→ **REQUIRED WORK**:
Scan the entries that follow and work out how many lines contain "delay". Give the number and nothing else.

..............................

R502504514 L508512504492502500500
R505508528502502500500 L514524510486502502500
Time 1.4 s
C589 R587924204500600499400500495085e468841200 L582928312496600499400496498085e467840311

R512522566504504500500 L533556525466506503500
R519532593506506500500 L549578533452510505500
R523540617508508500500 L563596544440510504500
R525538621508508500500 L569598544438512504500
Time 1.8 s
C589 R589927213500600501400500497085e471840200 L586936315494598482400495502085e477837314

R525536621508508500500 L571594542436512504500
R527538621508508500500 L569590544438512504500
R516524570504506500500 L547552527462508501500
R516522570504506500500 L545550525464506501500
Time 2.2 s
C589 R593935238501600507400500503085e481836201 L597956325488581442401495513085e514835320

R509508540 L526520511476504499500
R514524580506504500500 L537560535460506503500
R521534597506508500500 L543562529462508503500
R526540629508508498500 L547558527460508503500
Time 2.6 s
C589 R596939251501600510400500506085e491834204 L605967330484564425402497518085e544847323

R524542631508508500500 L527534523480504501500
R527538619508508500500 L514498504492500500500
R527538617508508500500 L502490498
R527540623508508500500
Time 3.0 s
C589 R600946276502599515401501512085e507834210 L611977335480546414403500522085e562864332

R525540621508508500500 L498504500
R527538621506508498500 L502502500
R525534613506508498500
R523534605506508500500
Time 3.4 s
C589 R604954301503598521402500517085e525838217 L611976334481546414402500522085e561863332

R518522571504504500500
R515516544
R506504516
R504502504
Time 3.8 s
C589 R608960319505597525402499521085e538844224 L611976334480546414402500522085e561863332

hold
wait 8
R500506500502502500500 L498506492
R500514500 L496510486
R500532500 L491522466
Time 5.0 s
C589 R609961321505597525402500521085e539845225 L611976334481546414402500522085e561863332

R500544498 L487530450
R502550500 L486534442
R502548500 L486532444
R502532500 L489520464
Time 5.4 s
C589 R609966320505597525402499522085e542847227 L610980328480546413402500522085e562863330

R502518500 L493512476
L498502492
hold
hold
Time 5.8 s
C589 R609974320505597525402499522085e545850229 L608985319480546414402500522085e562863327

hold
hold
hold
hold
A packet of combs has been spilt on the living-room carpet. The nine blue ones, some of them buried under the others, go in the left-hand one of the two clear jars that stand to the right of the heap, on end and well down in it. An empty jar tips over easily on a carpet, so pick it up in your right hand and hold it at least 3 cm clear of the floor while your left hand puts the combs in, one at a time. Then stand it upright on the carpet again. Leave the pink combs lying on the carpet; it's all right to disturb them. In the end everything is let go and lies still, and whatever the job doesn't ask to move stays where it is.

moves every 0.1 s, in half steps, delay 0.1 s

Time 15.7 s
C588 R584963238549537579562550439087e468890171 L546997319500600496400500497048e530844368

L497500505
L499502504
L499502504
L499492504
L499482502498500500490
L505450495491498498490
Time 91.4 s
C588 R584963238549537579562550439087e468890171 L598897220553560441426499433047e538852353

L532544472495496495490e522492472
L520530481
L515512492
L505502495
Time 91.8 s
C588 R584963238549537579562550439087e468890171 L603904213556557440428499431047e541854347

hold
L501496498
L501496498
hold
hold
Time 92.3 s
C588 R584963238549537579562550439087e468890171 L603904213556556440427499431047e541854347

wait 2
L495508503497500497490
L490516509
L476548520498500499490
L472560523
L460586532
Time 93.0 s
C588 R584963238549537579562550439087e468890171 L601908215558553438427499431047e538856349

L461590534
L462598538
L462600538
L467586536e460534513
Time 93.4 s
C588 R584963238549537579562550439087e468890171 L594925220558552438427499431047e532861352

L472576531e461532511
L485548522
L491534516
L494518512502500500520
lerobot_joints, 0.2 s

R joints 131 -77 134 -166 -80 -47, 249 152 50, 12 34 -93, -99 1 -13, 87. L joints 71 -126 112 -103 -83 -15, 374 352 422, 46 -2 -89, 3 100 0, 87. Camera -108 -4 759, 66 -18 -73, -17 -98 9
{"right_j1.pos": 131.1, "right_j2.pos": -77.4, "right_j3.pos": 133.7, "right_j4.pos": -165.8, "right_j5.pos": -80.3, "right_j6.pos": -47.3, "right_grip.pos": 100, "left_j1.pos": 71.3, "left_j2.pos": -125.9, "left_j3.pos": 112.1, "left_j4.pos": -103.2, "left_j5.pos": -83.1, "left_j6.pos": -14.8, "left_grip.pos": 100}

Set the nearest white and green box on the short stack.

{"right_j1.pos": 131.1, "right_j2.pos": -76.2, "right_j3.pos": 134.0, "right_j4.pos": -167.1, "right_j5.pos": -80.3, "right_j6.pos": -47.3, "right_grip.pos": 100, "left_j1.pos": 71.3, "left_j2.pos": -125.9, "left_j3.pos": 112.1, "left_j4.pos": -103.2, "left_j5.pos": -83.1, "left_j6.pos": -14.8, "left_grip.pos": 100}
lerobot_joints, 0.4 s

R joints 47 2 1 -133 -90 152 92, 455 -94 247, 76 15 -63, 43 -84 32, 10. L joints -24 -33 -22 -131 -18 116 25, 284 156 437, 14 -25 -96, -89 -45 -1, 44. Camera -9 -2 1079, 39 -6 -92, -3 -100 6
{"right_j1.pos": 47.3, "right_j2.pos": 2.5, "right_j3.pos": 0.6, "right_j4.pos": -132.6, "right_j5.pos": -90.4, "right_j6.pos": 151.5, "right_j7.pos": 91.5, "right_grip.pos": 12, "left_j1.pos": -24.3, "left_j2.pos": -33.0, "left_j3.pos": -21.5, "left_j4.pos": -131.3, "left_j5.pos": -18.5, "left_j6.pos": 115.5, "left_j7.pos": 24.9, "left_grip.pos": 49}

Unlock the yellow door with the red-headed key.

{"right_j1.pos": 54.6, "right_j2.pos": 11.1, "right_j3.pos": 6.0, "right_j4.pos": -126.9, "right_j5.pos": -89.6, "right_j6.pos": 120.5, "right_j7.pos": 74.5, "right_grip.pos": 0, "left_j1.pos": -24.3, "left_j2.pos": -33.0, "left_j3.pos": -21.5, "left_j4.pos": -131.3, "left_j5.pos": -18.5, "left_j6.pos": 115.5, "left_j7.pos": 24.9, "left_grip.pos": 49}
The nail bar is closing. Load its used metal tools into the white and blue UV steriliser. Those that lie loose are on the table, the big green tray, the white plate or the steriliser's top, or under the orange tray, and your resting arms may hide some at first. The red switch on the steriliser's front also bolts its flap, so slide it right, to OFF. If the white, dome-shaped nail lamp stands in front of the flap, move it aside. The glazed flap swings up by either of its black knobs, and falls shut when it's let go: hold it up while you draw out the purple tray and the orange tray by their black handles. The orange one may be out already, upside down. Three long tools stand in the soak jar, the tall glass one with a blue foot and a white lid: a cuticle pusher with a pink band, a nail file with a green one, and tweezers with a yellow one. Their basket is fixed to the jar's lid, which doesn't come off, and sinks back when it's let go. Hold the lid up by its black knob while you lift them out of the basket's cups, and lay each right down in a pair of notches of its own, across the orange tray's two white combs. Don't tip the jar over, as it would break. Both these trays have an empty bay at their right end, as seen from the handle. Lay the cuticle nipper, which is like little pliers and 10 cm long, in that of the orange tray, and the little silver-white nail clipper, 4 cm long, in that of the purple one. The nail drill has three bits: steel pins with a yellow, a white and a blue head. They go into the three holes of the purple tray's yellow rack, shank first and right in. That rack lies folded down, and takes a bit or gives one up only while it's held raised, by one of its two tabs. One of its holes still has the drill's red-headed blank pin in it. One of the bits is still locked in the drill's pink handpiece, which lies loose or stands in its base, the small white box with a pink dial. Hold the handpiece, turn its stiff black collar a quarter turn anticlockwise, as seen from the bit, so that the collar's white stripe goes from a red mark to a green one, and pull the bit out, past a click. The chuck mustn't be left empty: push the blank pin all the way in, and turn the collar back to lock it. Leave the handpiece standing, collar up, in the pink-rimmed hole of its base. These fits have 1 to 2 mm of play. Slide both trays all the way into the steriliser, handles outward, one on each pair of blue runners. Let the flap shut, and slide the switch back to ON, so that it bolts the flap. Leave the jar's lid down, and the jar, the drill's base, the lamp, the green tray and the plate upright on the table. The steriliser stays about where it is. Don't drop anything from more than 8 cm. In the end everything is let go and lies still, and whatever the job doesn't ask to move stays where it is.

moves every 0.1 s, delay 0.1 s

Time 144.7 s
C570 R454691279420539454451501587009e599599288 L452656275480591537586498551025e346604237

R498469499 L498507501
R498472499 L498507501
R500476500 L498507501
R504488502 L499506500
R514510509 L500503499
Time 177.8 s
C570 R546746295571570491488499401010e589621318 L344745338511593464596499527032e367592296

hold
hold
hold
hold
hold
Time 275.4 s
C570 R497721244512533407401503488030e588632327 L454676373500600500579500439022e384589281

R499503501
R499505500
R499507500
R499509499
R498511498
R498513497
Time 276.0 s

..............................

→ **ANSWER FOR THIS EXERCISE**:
2